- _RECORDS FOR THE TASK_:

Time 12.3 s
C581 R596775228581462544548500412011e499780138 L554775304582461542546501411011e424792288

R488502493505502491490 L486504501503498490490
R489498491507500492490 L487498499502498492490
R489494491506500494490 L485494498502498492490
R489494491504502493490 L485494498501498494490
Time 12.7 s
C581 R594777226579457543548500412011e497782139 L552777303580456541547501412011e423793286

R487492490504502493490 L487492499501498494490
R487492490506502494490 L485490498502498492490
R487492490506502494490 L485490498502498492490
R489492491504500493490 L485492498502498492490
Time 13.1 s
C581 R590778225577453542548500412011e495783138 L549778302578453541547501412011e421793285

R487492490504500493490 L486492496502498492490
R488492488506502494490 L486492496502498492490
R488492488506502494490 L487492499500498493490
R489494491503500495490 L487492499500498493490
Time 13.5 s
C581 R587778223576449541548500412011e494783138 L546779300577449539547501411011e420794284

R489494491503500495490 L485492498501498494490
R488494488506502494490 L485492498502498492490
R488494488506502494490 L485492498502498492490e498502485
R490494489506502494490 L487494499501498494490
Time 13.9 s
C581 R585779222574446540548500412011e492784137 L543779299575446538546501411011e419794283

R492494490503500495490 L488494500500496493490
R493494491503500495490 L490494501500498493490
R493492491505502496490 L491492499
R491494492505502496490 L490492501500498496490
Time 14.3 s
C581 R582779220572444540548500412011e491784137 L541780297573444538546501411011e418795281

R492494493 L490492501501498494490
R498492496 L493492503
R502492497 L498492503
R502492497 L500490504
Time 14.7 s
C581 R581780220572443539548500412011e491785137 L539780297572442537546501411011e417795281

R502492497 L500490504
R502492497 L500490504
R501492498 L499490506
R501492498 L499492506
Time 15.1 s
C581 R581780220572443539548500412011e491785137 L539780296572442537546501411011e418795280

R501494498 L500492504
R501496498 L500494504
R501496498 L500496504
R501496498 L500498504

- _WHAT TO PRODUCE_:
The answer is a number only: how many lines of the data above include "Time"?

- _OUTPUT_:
8